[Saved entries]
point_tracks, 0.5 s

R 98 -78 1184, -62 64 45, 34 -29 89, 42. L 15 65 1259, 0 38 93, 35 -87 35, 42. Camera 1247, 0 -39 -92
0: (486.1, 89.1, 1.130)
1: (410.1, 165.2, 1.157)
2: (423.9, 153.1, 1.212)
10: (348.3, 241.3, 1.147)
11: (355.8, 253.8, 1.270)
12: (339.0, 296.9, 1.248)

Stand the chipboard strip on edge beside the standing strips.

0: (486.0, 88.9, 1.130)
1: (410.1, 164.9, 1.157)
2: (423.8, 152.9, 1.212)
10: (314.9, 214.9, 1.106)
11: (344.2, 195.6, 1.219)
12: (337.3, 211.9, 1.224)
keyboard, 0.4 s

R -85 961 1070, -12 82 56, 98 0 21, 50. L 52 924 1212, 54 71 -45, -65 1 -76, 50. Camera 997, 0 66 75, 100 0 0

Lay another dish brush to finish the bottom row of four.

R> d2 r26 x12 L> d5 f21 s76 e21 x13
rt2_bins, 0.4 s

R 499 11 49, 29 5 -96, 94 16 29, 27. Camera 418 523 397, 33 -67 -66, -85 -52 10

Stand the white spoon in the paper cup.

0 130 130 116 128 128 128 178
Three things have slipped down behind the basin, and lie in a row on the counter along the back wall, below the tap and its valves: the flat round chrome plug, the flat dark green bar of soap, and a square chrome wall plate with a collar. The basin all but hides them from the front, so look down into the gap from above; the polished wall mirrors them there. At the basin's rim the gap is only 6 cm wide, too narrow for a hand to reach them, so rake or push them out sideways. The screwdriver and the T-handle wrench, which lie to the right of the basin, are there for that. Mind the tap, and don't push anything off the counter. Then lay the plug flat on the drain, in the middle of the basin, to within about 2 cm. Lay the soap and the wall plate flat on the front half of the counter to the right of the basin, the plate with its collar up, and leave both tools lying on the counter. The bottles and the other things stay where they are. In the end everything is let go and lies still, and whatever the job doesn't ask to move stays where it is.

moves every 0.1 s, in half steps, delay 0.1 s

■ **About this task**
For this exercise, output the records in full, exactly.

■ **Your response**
point_tracks, 0.5 s

R 98 -78 1184, -62 64 45, 34 -29 89, 42. L 15 65 1259, 0 38 93, 35 -87 35, 42. Camera 1247, 0 -39 -92
0: (486.1, 89.1, 1.130)
1: (410.1, 165.2, 1.157)
2: (423.9, 153.1, 1.212)
10: (348.3, 241.3, 1.147)
11: (355.8, 253.8, 1.270)
12: (339.0, 296.9, 1.248)

Stand the chipboard strip on edge beside the standing strips.

0: (486.0, 88.9, 1.130)
1: (410.1, 164.9, 1.157)
2: (423.8, 152.9, 1.212)
10: (314.9, 214.9, 1.106)
11: (344.2, 195.6, 1.219)
12: (337.3, 211.9, 1.224)
keyboard, 0.4 s

R -85 961 1070, -12 82 56, 98 0 21, 50. L 52 924 1212, 54 71 -45, -65 1 -76, 50. Camera 997, 0 66 75, 100 0 0

Lay another dish brush to finish the bottom row of four.

R> d2 r26 x12 L> d5 f21 s76 e21 x13
rt2_bins, 0.4 s

R 499 11 49, 29 5 -96, 94 16 29, 27. Camera 418 523 397, 33 -67 -66, -85 -52 10

Stand the white spoon in the paper cup.

0 130 130 116 128 128 128 178
Three things have slipped down behind the basin, and lie in a row on the counter along the back wall, below the tap and its valves: the flat round chrome plug, the flat dark green bar of soap, and a square chrome wall plate with a collar. The basin all but hides them from the front, so look down into the gap from above; the polished wall mirrors them there. At the basin's rim the gap is only 6 cm wide, too narrow for a hand to reach them, so rake or push them out sideways. The screwdriver and the T-handle wrench, which lie to the right of the basin, are there for that. Mind the tap, and don't push anything off the counter. Then lay the plug flat on the drain, in the middle of the basin, to within about 2 cm. Lay the soap and the wall plate flat on the front half of the counter to the right of the basin, the plate with its collar up, and leave both tools lying on the counter. The bottles and the other things stay where they are. In the end everything is let go and lies still, and whatever the job doesn't ask to move stays where it is.

moves every 0.1 s, in half steps, delay 0.1 s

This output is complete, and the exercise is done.